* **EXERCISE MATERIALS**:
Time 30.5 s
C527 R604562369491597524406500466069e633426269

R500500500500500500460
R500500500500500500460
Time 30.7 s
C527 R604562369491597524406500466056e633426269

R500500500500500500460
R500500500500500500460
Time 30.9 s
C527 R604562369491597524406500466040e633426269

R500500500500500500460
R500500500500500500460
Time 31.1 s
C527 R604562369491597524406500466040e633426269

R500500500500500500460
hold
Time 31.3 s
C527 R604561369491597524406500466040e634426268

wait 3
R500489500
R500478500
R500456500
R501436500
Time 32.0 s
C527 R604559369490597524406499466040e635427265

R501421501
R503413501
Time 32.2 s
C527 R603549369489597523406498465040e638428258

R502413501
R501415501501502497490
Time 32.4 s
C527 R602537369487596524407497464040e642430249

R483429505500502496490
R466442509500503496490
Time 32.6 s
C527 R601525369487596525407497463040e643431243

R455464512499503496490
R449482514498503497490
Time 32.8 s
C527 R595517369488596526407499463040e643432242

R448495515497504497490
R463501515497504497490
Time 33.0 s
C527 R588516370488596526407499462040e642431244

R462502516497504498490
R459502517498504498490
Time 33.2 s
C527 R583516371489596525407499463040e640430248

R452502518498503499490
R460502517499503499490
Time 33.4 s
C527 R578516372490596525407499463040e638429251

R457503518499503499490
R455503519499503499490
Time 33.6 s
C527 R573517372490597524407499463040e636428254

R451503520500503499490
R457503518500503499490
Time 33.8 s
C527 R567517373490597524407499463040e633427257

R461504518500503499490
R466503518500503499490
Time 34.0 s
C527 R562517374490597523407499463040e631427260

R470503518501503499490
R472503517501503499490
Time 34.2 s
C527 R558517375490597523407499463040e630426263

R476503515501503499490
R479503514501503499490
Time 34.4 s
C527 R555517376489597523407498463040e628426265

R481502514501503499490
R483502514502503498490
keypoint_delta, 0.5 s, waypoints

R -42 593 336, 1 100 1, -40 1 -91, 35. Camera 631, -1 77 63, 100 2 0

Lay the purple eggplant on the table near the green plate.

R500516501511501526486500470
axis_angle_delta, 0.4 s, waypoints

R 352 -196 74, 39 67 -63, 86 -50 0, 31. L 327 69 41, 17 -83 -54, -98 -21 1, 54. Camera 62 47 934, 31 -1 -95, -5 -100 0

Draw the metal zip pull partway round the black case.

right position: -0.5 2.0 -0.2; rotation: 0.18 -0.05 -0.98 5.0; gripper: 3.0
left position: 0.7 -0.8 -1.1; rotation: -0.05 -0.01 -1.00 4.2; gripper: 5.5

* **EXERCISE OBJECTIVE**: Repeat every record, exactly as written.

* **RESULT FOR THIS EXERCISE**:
Time 30.5 s
C527 R604562369491597524406500466069e633426269

R500500500500500500460
R500500500500500500460
Time 30.7 s
C527 R604562369491597524406500466056e633426269

R500500500500500500460
R500500500500500500460
Time 30.9 s
C527 R604562369491597524406500466040e633426269

R500500500500500500460
R500500500500500500460
Time 31.1 s
C527 R604562369491597524406500466040e633426269

R500500500500500500460
hold
Time 31.3 s
C527 R604561369491597524406500466040e634426268

wait 3
R500489500
R500478500
R500456500
R501436500
Time 32.0 s
C527 R604559369490597524406499466040e635427265

R501421501
R503413501
Time 32.2 s
C527 R603549369489597523406498465040e638428258

R502413501
R501415501501502497490
Time 32.4 s
C527 R602537369487596524407497464040e642430249

R483429505500502496490
R466442509500503496490
Time 32.6 s
C527 R601525369487596525407497463040e643431243

R455464512499503496490
R449482514498503497490
Time 32.8 s
C527 R595517369488596526407499463040e643432242

R448495515497504497490
R463501515497504497490
Time 33.0 s
C527 R588516370488596526407499462040e642431244

R462502516497504498490
R459502517498504498490
Time 33.2 s
C527 R583516371489596525407499463040e640430248

R452502518498503499490
R460502517499503499490
Time 33.4 s
C527 R578516372490596525407499463040e638429251

R457503518499503499490
R455503519499503499490
Time 33.6 s
C527 R573517372490597524407499463040e636428254

R451503520500503499490
R457503518500503499490
Time 33.8 s
C527 R567517373490597524407499463040e633427257

R461504518500503499490
R466503518500503499490
Time 34.0 s
C527 R562517374490597523407499463040e631427260

R470503518501503499490
R472503517501503499490
Time 34.2 s
C527 R558517375490597523407499463040e630426263

R476503515501503499490
R479503514501503499490
Time 34.4 s
C527 R555517376489597523407498463040e628426265

R481502514501503499490
R483502514502503498490
keypoint_delta, 0.5 s, waypoints

R -42 593 336, 1 100 1, -40 1 -91, 35. Camera 631, -1 77 63, 100 2 0

Lay the purple eggplant on the table near the green plate.

R500516501511501526486500470
axis_angle_delta, 0.4 s, waypoints

R 352 -196 74, 39 67 -63, 86 -50 0, 31. L 327 69 41, 17 -83 -54, -98 -21 1, 54. Camera 62 47 934, 31 -1 -95, -5 -100 0

Draw the metal zip pull partway round the black case.

right position: -0.5 2.0 -0.2; rotation: 0.18 -0.05 -0.98 5.0; gripper: 3.0
left position: 0.7 -0.8 -1.1; rotation: -0.05 -0.01 -1.00 4.2; gripper: 5.5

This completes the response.